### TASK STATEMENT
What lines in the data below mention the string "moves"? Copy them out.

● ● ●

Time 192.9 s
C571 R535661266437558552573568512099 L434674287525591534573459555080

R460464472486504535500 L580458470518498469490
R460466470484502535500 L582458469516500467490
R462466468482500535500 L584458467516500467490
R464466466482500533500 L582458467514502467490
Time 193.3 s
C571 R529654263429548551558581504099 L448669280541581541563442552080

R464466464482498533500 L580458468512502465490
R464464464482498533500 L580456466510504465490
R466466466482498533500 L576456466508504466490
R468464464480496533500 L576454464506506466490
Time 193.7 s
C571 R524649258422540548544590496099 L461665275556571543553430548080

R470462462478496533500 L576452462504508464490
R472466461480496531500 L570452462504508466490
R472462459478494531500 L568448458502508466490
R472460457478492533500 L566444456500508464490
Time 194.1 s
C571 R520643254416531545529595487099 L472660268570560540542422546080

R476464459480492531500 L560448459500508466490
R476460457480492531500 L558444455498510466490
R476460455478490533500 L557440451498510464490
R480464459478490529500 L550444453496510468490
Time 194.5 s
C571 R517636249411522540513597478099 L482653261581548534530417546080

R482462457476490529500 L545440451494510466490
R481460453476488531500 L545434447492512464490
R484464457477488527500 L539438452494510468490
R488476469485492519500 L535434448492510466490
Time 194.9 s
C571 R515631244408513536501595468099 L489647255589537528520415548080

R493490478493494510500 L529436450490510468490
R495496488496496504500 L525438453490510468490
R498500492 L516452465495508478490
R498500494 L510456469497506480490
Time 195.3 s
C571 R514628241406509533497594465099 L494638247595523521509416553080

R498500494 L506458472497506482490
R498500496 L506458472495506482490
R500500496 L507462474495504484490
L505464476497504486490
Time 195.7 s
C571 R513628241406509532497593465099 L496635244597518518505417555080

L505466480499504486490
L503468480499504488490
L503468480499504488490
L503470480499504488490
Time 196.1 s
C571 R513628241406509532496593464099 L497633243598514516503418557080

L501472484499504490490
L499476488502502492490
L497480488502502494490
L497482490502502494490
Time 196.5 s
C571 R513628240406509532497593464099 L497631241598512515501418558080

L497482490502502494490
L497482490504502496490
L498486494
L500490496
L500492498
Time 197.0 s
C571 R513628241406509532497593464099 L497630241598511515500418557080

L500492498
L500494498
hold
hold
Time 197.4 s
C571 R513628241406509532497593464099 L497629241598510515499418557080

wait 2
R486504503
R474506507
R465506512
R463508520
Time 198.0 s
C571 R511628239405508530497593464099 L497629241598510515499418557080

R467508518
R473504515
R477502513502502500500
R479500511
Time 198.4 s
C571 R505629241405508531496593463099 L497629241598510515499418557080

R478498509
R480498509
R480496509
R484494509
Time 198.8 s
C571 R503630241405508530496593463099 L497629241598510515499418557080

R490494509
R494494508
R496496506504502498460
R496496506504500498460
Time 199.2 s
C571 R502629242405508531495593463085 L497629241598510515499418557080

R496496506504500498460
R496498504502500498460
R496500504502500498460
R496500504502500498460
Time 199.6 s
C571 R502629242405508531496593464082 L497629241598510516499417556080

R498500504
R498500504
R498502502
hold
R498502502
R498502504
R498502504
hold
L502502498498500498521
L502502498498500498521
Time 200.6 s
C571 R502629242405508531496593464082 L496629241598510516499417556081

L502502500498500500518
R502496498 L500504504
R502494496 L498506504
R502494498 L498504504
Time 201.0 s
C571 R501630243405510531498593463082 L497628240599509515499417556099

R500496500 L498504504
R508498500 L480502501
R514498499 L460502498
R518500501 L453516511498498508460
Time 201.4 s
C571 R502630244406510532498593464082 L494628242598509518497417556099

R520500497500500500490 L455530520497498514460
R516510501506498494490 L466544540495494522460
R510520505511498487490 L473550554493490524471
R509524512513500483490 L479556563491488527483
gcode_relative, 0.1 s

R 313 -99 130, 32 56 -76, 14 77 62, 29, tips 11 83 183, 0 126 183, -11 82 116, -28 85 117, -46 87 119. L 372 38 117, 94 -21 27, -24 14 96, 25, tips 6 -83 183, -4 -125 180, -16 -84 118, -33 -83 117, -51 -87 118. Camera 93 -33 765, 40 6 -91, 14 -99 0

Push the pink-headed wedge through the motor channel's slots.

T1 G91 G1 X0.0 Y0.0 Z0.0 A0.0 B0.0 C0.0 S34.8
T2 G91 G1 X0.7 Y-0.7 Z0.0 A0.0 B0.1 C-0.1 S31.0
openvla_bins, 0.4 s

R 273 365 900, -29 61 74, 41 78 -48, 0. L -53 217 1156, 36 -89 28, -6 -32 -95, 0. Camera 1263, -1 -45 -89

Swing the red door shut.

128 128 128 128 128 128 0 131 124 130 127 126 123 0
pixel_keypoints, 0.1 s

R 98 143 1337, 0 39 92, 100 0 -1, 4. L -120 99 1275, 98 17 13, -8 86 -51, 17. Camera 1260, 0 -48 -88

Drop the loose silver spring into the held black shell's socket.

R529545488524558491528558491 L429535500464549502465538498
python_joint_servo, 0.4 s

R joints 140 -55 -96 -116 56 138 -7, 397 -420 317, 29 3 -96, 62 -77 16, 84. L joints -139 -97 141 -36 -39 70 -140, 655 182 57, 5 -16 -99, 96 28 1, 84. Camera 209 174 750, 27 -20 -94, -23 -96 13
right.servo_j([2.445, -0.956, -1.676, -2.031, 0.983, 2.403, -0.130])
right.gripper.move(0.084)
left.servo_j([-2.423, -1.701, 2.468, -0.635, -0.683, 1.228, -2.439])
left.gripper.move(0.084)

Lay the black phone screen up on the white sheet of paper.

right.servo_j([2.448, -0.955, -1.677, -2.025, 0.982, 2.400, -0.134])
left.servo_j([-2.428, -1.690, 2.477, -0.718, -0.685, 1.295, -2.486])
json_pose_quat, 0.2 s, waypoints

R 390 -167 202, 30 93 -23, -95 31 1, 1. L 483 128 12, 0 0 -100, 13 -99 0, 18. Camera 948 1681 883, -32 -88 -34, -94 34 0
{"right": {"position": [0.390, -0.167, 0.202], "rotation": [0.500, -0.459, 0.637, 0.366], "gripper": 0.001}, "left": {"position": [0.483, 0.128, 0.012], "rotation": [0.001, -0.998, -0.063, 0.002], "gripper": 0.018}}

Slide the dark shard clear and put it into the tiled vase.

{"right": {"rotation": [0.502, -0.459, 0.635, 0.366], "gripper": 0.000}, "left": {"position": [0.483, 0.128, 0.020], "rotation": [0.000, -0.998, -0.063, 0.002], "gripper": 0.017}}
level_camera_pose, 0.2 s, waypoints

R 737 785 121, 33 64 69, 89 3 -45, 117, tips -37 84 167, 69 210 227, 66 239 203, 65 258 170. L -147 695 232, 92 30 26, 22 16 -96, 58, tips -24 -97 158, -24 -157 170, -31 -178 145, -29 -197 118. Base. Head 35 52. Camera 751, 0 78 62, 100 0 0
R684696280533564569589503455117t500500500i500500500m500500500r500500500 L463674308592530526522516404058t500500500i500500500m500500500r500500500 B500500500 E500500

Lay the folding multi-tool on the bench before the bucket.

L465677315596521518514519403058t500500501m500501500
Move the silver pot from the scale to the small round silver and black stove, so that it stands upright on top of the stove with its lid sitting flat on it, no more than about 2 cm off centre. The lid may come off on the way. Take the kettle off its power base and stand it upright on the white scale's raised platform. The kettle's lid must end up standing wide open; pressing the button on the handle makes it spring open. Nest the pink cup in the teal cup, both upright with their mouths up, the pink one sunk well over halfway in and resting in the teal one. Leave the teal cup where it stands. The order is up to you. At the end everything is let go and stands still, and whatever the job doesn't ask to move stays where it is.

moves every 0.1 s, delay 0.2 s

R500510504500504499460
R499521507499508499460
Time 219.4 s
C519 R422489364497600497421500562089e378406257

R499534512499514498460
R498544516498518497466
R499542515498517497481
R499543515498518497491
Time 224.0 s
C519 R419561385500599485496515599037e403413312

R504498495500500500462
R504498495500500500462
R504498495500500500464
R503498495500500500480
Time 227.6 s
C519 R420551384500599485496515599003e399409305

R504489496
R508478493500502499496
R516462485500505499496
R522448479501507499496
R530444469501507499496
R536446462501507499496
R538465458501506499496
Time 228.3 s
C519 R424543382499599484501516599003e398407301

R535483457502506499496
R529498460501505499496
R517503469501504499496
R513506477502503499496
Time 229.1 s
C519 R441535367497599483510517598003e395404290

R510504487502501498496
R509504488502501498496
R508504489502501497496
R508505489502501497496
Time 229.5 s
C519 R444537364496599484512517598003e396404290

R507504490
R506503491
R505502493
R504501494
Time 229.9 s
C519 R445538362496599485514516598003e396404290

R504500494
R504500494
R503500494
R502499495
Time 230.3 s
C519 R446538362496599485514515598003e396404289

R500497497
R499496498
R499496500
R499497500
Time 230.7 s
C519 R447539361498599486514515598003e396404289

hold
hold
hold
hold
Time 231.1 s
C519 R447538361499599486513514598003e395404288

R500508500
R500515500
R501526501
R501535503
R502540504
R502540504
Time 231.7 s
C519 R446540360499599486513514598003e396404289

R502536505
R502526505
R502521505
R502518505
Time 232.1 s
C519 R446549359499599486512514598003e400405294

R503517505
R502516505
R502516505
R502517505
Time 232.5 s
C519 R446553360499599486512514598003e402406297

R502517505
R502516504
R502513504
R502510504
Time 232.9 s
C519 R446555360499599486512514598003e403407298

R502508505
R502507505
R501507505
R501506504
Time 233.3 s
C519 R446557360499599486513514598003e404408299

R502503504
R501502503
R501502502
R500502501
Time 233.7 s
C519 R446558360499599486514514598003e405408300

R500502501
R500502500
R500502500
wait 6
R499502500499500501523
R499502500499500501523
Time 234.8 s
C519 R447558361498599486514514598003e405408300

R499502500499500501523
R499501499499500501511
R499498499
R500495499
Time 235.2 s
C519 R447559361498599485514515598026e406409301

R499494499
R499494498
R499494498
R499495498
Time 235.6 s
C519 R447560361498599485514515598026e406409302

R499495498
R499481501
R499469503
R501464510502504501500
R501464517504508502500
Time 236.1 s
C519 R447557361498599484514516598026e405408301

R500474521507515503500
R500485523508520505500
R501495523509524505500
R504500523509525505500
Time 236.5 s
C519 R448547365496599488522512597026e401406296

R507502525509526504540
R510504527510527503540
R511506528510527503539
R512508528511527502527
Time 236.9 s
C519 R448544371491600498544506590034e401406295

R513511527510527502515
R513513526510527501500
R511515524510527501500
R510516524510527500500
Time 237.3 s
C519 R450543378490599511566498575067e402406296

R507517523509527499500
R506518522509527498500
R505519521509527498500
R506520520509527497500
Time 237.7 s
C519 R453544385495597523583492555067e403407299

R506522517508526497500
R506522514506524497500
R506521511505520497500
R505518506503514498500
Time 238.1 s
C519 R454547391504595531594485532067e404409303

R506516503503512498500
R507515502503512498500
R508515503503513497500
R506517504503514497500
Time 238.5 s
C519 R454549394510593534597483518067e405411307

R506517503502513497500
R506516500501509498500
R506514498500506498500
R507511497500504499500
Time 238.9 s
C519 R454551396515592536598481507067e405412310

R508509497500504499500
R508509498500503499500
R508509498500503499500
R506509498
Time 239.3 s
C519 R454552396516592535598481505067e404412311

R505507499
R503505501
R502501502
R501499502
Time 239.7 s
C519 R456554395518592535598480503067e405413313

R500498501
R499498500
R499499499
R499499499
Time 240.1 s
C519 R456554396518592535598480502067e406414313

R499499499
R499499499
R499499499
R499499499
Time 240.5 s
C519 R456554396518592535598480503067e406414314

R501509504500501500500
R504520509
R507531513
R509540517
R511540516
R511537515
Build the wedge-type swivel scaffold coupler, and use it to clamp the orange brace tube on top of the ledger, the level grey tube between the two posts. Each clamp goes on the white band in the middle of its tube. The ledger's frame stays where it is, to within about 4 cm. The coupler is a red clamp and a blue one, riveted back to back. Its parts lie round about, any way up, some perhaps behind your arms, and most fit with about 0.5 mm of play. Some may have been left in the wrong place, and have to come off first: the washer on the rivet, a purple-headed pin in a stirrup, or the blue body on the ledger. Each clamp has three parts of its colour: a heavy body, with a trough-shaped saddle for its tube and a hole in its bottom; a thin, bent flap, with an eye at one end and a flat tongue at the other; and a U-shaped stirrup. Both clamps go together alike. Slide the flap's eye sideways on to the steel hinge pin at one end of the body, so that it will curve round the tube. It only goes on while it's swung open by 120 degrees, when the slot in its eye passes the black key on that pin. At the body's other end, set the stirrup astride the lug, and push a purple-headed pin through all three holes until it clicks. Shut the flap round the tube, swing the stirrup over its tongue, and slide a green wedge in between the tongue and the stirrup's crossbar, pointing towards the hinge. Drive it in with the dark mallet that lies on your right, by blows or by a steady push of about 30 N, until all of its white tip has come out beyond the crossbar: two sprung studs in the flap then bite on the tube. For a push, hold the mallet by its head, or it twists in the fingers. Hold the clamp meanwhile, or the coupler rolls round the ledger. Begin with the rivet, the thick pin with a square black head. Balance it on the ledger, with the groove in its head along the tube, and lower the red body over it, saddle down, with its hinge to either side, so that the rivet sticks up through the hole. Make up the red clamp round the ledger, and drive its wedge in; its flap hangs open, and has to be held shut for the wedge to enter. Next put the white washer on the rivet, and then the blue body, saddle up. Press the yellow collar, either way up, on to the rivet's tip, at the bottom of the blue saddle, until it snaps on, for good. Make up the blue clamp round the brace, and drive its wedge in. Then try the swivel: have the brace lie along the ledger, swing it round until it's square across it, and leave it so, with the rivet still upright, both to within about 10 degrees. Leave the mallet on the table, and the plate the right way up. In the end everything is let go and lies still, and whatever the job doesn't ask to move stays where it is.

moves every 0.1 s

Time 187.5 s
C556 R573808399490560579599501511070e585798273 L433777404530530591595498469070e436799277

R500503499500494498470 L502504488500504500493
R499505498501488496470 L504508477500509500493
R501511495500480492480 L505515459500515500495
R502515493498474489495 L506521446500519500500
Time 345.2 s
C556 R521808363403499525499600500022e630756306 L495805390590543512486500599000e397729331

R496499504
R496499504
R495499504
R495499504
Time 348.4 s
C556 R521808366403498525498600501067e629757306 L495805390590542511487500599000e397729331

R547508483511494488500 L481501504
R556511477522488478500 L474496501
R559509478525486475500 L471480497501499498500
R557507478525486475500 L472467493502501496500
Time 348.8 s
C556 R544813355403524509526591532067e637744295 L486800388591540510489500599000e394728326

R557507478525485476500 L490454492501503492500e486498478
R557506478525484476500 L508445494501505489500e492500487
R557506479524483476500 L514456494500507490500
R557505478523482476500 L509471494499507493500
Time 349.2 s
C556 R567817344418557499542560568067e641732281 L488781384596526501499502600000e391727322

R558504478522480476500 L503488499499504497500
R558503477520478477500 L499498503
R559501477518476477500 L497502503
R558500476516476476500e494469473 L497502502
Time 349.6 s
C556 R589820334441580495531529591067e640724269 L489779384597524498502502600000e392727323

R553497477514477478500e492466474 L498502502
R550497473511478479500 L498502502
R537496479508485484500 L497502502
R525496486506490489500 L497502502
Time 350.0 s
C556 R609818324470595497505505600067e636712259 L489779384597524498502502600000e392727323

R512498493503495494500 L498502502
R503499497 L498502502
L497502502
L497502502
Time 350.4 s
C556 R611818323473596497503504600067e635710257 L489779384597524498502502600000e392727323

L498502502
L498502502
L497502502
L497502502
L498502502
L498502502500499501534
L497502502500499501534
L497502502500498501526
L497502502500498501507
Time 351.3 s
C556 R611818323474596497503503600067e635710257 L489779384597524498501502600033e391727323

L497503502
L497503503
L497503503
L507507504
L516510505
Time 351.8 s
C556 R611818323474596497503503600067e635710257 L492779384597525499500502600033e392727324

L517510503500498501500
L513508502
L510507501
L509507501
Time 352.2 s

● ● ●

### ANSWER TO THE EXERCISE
moves every 0.1 s, delay 0.2 s
moves every 0.1 s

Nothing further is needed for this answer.